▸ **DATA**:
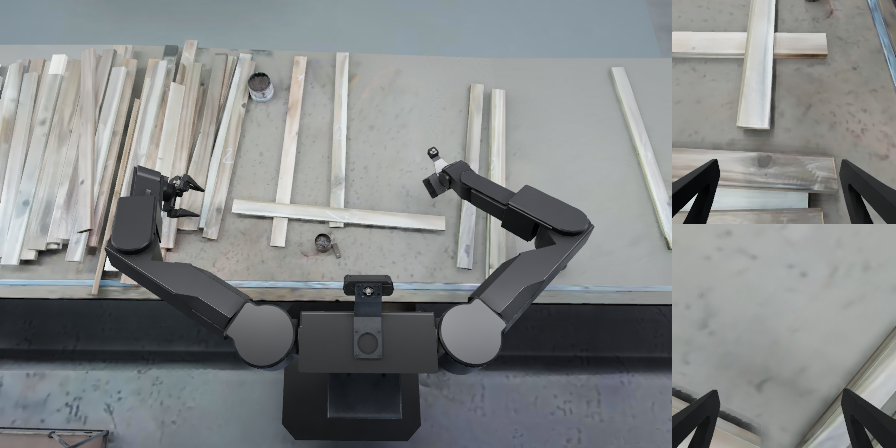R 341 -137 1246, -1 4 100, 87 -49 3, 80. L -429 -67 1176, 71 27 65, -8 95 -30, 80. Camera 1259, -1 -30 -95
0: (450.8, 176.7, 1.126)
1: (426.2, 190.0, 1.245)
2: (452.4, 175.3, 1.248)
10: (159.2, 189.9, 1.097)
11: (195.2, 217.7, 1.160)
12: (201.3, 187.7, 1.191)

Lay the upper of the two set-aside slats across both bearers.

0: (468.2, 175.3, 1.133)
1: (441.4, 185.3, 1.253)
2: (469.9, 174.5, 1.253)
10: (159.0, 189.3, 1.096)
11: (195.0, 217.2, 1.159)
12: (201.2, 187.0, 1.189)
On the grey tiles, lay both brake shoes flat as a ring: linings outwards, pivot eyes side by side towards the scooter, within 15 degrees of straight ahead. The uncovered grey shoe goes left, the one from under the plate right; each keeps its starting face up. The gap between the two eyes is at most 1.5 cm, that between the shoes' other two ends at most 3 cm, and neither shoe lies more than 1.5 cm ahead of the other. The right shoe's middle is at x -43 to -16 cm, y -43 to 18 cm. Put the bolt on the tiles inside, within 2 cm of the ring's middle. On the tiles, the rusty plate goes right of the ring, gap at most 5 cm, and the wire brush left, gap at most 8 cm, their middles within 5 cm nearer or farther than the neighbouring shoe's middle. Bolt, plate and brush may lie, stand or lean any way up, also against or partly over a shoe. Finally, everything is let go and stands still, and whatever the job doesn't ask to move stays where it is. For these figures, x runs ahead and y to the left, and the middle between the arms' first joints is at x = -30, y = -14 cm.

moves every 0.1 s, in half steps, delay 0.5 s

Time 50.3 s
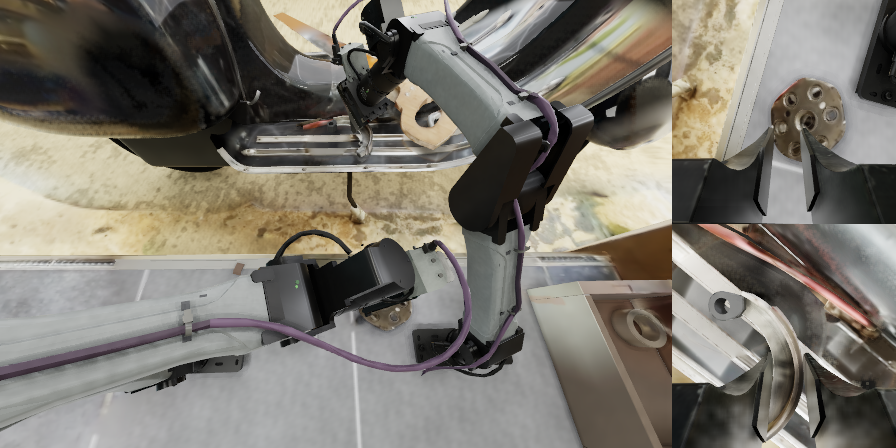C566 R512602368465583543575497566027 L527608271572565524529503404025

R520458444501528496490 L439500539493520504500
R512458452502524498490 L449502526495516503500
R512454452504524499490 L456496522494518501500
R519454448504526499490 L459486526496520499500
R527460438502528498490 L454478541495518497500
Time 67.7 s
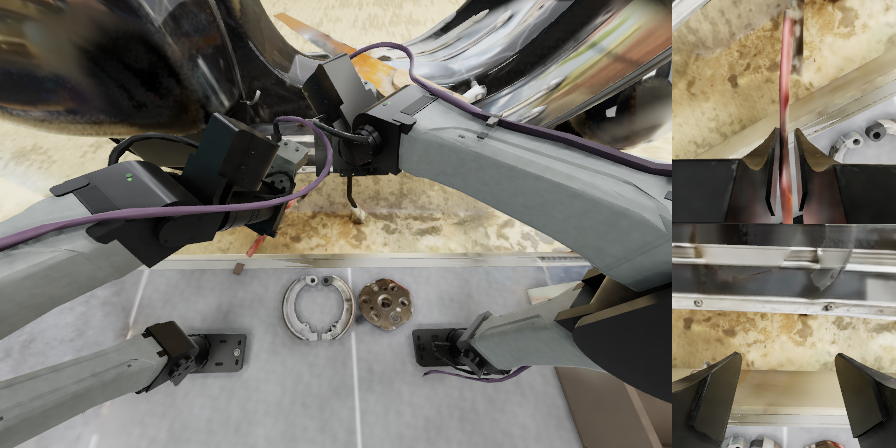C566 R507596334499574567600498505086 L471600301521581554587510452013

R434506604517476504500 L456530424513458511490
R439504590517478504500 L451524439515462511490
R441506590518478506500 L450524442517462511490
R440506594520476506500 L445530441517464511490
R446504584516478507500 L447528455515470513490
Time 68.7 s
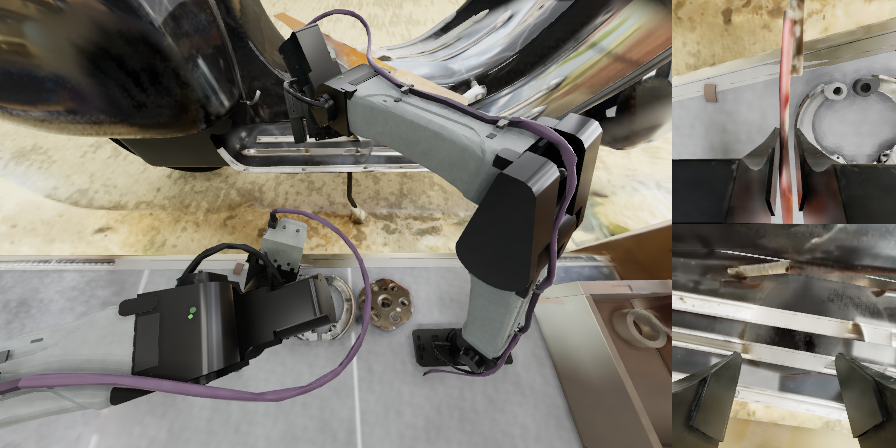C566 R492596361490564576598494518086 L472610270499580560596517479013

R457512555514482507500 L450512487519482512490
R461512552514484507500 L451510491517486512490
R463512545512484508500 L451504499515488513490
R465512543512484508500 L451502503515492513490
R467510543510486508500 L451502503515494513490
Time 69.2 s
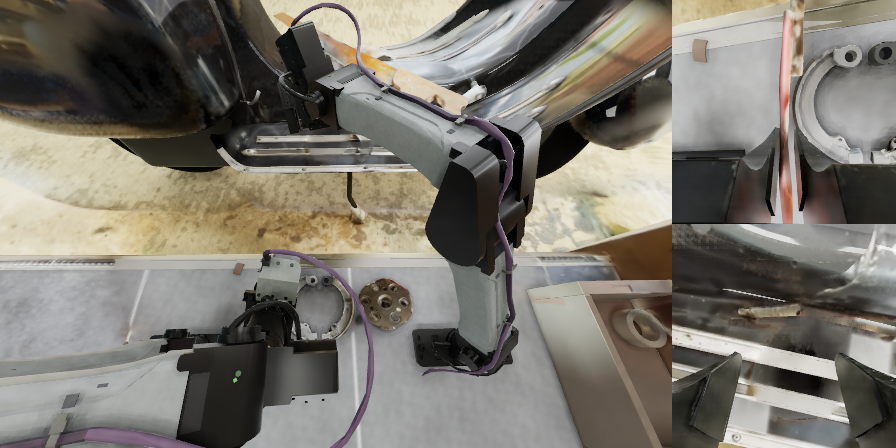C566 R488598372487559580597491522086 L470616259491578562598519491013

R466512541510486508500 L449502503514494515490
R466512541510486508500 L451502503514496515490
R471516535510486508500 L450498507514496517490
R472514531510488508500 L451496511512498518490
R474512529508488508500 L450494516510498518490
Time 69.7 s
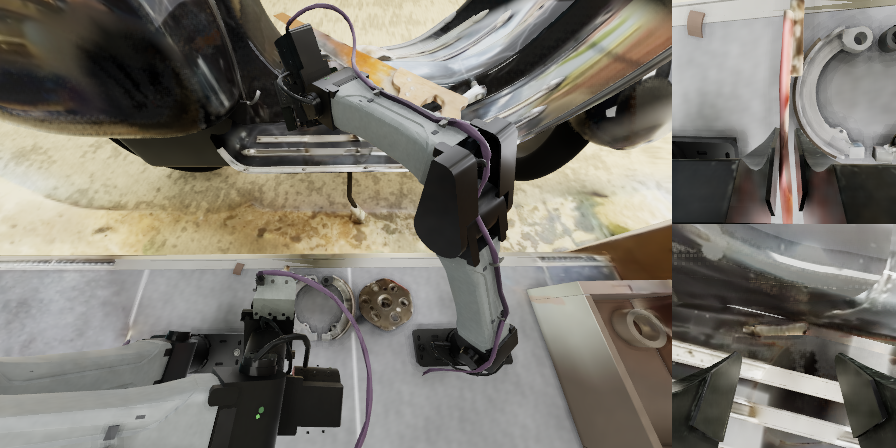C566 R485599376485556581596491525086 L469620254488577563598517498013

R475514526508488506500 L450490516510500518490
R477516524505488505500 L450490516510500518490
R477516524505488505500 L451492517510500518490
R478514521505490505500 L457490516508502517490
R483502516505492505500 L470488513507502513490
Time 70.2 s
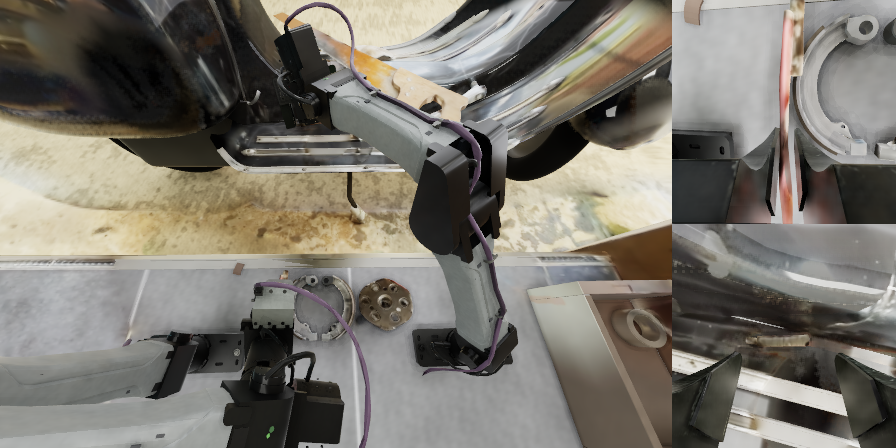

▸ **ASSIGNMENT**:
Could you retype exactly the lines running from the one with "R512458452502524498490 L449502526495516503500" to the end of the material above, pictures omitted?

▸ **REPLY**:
R512458452502524498490 L449502526495516503500
R512454452504524499490 L456496522494518501500
R519454448504526499490 L459486526496520499500
R527460438502528498490 L454478541495518497500
Time 67.7 s
C566 R507596334499574567600498505086 L471600301521581554587510452013

R434506604517476504500 L456530424513458511490
R439504590517478504500 L451524439515462511490
R441506590518478506500 L450524442517462511490
R440506594520476506500 L445530441517464511490
R446504584516478507500 L447528455515470513490
Time 68.7 s
C566 R492596361490564576598494518086 L472610270499580560596517479013

R457512555514482507500 L450512487519482512490
R461512552514484507500 L451510491517486512490
R463512545512484508500 L451504499515488513490
R465512543512484508500 L451502503515492513490
R467510543510486508500 L451502503515494513490
Time 69.2 s
C566 R488598372487559580597491522086 L470616259491578562598519491013

R466512541510486508500 L449502503514494515490
R466512541510486508500 L451502503514496515490
R471516535510486508500 L450498507514496517490
R472514531510488508500 L451496511512498518490
R474512529508488508500 L450494516510498518490
Time 69.7 s
C566 R485599376485556581596491525086 L469620254488577563598517498013

R475514526508488506500 L450490516510500518490
R477516524505488505500 L450490516510500518490
R477516524505488505500 L451492517510500518490
R478514521505490505500 L457490516508502517490
R483502516505492505500 L470488513507502513490
Time 70.2 s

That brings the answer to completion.